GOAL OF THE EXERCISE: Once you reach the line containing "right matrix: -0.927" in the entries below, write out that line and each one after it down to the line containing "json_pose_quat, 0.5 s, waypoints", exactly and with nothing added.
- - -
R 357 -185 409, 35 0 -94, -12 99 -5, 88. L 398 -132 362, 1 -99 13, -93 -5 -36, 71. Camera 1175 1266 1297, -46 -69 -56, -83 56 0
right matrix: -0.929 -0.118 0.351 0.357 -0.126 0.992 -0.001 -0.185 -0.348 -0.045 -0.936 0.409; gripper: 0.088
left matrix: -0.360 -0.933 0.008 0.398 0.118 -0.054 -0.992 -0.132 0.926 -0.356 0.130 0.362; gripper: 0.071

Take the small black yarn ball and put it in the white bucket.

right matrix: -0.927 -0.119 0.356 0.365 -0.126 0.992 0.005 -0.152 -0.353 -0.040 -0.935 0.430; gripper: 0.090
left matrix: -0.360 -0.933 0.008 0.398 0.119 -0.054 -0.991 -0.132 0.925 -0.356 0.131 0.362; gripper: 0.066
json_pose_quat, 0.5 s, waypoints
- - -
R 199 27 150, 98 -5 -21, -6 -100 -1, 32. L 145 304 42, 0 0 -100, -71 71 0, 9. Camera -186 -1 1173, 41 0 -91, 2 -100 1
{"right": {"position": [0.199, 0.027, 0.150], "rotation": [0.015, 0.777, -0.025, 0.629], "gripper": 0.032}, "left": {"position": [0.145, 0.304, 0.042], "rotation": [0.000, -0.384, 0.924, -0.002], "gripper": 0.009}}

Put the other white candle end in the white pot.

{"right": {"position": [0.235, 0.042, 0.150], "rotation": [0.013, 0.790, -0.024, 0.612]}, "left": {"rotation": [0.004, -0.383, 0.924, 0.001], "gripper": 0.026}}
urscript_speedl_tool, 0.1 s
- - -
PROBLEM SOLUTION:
right matrix: -0.927 -0.119 0.356 0.365 -0.126 0.992 0.005 -0.152 -0.353 -0.040 -0.935 0.430; gripper: 0.090
left matrix: -0.360 -0.933 0.008 0.398 0.119 -0.054 -0.991 -0.132 0.925 -0.356 0.131 0.362; gripper: 0.066
json_pose_quat, 0.5 s, waypoints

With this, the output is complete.